А это, в свою очередь, означало, что, как бы ни любил Лев своего крестника, опала, грозившая Михаилу, скорее всего, постигнет и его сына – и тогда прощай, Священный дворец, прощайте, друзья детства, прощай, Иоанн, прощай, императорская библиотека, прощайте, великолепные скакуны из царских конюшен! Из-за безумного поведения отца он должен будет всего этого лишиться!.. Гнев поднимался в сердце юноши. "Эх, почему не крестный – мой настоящий отец!" – промелькнула у него мысль. Он вовсе не думал об императорской короне, но было мучительно жаль расставаться с людьми, с которыми его связывала многолетняя дружба…
Феофил не любил отца, а крестного почти обожал: Лев казался ему воплощением храбрости и мужества, а кроме того, относился с почтением к наукам и, в отличие от Михаила, сам много читал.
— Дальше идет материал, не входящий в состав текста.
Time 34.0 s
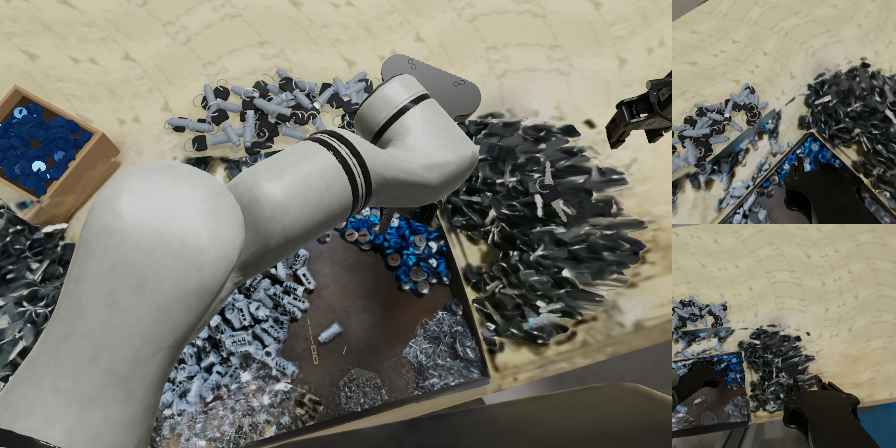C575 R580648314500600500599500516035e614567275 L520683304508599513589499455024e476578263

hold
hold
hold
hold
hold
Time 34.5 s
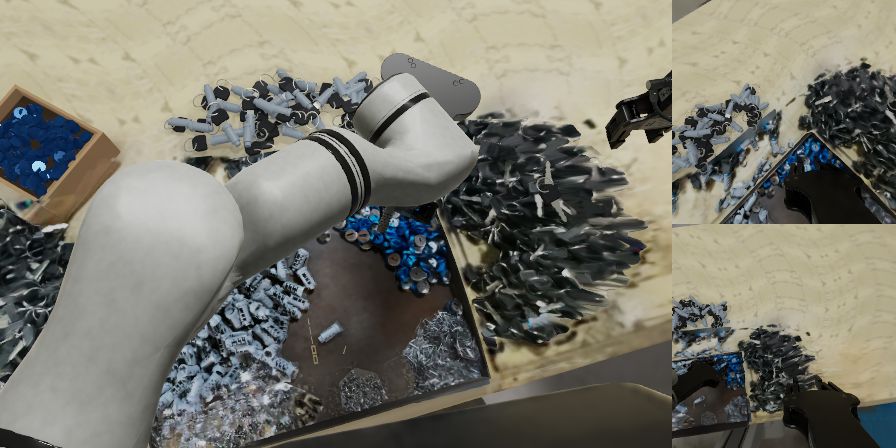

Император тоже очень любил крестника и относился к нему почти с нежностью. При дворе Феофил вел себя скромно, хотя независимо, но и это нравилось василевсу; Лев иной раз почти забывал, что юноша – не его родной сын…
"Всё же, может быть, еще обойдется?.."
– Феофил, Феофил! – раздался сзади звонкий голос. – Ты что тут делаешь? Учитель тебя ждет!
Феодосий, младший сын императора, подбежал к юноше и, ухватив его за хламиду, со смехом потянул за собой. Феофил постарался придать лицу беззаботное выражение. Бросив взгляд на водяные часы в одной из зал, через которые они проходили, он увидел, что действительно пришло время занятий. "Школьная" зала была светлой, просторной, с окнами на юго-восток; вдоль стен в шкафах с застекленными дверями лежали книги, чертежи осадных машин и других военных приспособлений, тетрадки с песнопениями и музыкальные инструменты, деревянные модели геометрических фигур, астролябия, рисунки с изображениями разных животных, засушенные растения и морские звезды, ракушки, камни, осколки разноцветных мраморов и других горных пород, чучела птиц; на одной стене висела большая карта Империи, а на другой – астрологические таблицы Птолемея. Время, проведенное здесь за последние восемь лет, Феофил считал лучшим в своей жизни.
– Вот! Я его нашел! – торжествующе закричал Феодосий, вбегая в "школьную".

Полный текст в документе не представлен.